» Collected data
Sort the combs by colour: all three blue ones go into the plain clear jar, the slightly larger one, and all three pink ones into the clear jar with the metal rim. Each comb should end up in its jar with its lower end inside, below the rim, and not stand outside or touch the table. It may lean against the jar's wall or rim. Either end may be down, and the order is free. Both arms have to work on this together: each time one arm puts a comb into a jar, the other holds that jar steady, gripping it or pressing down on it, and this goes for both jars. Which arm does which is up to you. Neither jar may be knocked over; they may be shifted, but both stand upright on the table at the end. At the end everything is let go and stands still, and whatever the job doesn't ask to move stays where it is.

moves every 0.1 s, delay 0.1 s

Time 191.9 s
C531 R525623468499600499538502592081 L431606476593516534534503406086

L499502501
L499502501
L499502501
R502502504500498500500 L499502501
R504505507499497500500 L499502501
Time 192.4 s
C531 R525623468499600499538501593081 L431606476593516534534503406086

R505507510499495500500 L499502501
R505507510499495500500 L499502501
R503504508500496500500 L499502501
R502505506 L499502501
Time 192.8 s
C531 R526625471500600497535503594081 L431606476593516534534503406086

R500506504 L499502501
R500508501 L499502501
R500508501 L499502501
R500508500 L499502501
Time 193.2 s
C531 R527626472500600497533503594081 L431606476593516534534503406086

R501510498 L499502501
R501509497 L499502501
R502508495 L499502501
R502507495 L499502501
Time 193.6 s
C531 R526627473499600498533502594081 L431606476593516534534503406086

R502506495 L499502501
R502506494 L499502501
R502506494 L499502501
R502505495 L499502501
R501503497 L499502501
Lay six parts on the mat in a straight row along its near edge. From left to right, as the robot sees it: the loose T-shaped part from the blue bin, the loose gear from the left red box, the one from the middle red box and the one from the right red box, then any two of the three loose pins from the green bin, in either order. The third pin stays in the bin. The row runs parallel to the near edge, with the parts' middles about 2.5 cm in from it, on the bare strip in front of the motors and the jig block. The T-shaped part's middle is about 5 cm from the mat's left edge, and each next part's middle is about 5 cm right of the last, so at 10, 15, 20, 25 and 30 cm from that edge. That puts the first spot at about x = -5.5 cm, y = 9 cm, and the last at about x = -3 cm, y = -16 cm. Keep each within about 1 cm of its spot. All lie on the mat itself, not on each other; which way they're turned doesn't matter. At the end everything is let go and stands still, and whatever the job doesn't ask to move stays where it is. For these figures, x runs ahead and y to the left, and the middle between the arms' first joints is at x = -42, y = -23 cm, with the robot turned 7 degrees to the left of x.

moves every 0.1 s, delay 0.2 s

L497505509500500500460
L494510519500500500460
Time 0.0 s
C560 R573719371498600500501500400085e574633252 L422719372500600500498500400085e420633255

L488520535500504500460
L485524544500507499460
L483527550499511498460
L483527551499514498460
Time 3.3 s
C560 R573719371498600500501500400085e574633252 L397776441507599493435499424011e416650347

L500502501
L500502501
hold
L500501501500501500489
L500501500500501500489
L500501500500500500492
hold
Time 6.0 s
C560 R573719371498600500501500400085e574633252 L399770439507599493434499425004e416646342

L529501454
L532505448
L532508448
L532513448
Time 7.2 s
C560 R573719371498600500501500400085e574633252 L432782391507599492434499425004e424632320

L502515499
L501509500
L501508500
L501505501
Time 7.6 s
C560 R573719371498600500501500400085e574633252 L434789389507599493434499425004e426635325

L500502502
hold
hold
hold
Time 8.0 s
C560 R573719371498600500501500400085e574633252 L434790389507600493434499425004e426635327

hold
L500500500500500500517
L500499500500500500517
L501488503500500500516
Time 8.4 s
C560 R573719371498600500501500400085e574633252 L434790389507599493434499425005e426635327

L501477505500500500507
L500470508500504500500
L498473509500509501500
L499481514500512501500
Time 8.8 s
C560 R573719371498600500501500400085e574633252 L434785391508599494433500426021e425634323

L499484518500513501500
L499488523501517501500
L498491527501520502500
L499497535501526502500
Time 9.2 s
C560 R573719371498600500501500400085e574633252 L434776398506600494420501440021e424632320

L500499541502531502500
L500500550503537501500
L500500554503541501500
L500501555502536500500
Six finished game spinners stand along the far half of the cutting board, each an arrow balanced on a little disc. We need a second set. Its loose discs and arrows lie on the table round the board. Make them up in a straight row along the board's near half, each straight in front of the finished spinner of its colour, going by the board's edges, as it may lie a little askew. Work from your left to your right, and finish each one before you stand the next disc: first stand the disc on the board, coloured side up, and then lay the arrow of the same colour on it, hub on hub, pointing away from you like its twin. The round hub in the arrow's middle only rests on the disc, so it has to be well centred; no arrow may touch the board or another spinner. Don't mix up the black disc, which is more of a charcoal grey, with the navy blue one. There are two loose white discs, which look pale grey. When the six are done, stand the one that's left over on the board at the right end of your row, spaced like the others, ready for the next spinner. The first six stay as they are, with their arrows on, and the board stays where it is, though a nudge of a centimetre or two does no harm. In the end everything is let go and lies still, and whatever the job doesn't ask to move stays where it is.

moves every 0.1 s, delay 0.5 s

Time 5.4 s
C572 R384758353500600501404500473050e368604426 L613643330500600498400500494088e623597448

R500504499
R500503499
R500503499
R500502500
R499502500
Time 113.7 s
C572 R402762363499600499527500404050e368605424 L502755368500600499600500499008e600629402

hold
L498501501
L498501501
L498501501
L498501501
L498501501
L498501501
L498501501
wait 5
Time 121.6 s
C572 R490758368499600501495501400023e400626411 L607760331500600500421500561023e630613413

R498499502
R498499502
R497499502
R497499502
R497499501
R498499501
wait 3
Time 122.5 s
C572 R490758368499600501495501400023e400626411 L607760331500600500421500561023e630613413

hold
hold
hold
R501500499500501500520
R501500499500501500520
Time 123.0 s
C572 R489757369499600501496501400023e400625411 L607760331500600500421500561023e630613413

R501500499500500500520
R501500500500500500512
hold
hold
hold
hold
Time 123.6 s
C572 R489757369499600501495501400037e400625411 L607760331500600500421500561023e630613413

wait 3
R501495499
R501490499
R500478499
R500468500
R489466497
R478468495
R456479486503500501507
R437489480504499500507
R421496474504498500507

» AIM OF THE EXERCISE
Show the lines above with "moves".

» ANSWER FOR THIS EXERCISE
moves every 0.1 s, delay 0.1 s
moves every 0.1 s, delay 0.2 s
moves every 0.1 s, delay 0.5 s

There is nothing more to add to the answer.